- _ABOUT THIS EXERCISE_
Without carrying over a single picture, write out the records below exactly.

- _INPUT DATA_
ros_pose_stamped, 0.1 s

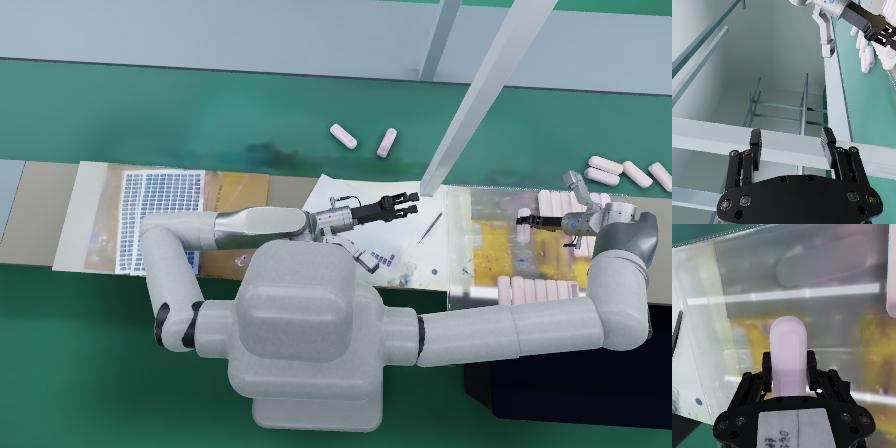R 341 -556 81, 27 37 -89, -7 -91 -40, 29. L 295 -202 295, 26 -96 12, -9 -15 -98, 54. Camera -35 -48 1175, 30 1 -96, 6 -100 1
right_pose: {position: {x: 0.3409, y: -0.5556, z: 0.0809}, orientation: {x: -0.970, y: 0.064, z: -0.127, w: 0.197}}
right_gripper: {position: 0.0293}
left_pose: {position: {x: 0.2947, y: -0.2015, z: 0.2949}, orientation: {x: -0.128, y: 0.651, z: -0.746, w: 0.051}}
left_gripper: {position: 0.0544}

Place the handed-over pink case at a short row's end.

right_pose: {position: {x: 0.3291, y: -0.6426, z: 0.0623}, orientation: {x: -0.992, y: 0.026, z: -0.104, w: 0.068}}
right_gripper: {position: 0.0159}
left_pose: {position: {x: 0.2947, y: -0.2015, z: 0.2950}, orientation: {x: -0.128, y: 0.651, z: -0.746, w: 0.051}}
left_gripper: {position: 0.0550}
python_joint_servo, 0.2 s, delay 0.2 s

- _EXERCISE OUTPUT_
ros_pose_stamped, 0.1 s

R 341 -556 81, 27 37 -89, -7 -91 -40, 29. L 295 -202 295, 26 -96 12, -9 -15 -98, 54. Camera -35 -48 1175, 30 1 -96, 6 -100 1
right_pose: {position: {x: 0.3409, y: -0.5556, z: 0.0809}, orientation: {x: -0.970, y: 0.064, z: -0.127, w: 0.197}}
right_gripper: {position: 0.0293}
left_pose: {position: {x: 0.2947, y: -0.2015, z: 0.2949}, orientation: {x: -0.128, y: 0.651, z: -0.746, w: 0.051}}
left_gripper: {position: 0.0544}

Place the handed-over pink case at a short row's end.

right_pose: {position: {x: 0.3291, y: -0.6426, z: 0.0623}, orientation: {x: -0.992, y: 0.026, z: -0.104, w: 0.068}}
right_gripper: {position: 0.0159}
left_pose: {position: {x: 0.2947, y: -0.2015, z: 0.2950}, orientation: {x: -0.128, y: 0.651, z: -0.746, w: 0.051}}
left_gripper: {position: 0.0550}
python_joint_servo, 0.2 s, delay 0.2 s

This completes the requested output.